Pregnancy is not yet possible for transgender women who lack a uterus capable of supporting gestation. As of 2019, uterus transplantation has not been successfully performed in transgender women. The Danish transgender painter Lili Elbe died in 1931 from immune rejection following a uterus transplant operation. Modern uterus transplants typically require the patient to take anti-rejection medication until gestation is complete.

Uterine transplantation, or UTx, is in its infancy and is not yet publicly available. As of 2019, in cisgender women, more than 42 UTx procedures had been performed, with 12 live births resulting from the transplanted uteri as of publication. The International Society of Uterine Transplantation (ISUTx) was established internationally in 2016, with 70 clinical doctors and scientists, and currently has 140 intercontinental delegates.

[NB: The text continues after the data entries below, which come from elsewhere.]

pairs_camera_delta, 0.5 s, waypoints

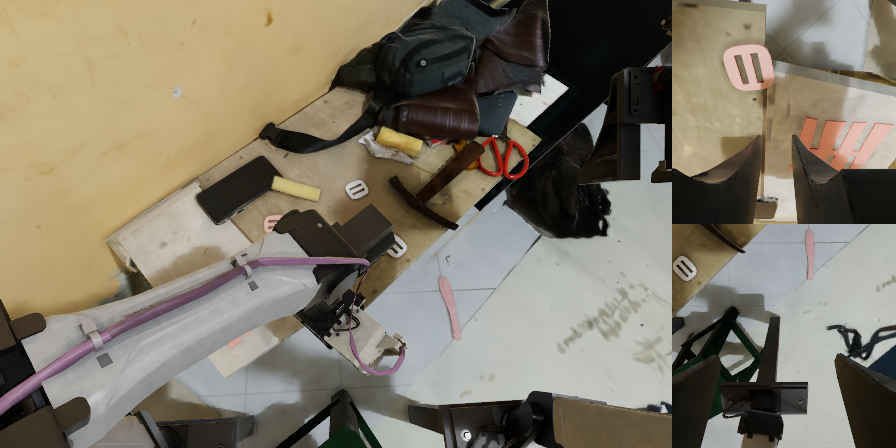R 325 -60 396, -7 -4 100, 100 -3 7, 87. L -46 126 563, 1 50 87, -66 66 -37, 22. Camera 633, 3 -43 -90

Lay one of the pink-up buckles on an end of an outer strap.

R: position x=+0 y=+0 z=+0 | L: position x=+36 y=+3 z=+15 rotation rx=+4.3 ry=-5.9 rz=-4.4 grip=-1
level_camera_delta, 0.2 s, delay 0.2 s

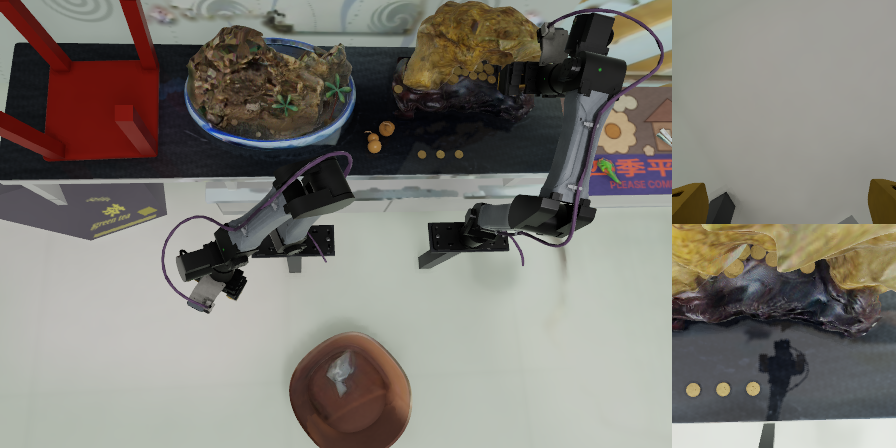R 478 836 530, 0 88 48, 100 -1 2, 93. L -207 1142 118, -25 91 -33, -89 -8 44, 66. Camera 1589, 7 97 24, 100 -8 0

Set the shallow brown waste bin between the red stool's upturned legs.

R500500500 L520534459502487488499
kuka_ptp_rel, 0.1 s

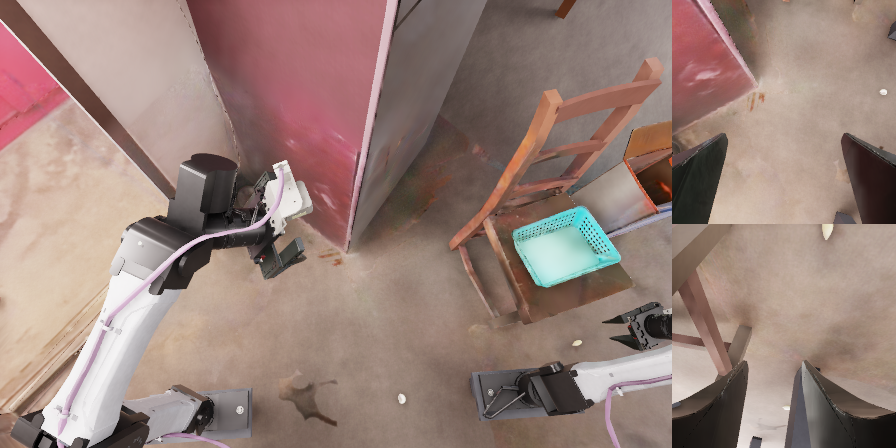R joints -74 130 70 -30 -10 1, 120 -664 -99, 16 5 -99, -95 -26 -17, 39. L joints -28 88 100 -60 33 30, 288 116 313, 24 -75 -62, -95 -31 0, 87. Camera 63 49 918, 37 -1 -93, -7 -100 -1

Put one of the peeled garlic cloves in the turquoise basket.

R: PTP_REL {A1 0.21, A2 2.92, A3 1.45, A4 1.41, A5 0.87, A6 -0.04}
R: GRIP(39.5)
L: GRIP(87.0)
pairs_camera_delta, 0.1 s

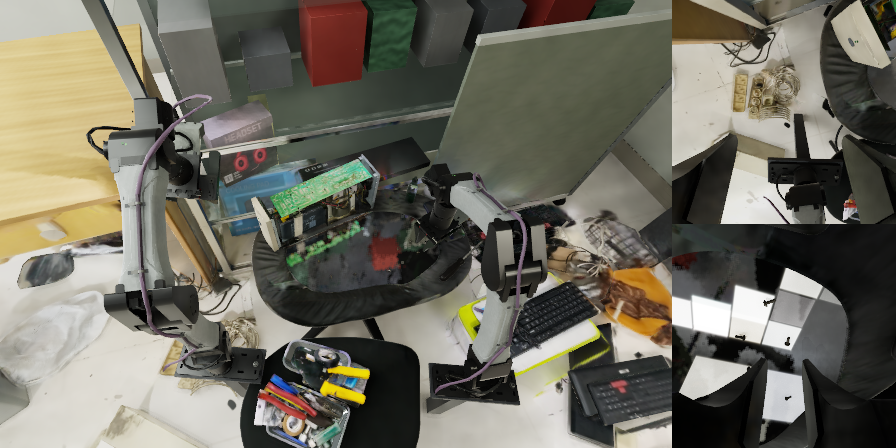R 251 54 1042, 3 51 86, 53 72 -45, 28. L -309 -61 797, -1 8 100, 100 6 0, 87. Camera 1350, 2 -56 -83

In 2012, McGill University published the "Montreal Criteria for the Ethical Feasibility of Uterine Transplantation", a proposed set of criteria for carrying out uterine transplants, in Transplant International. Under these criteria, and because no research has been conducted in karyotypically male individuals, only karyotypically female individuals were considered to be a transplant recipient. The exclusion of trans women from candidacy was justified by the lack of research to determine how to conduct the surgery, rather than an inherent bar. In 2021, authors of the Montreal Criteria published a revised set of criteria in Bioethics with an ethical framework for consideration of karyotypic XY individuals' eligibility for uterine transplants. Additionally, there have been several cases of XY individuals with Swyer syndrome who have successfully hosted pregnancies. There have also been successful uterus transplants in male rats.

=== Breastfeeding ===
Some trans women can induce lactation, enabling them to breastfeed babies they did not birth. Practices such as medical lactation induction can stimulate the changes of breasts during pregnancy and begin lactation with the assistance of medication.

==Non-binary people==
Non-binary people with a functioning female reproductive system can give birth.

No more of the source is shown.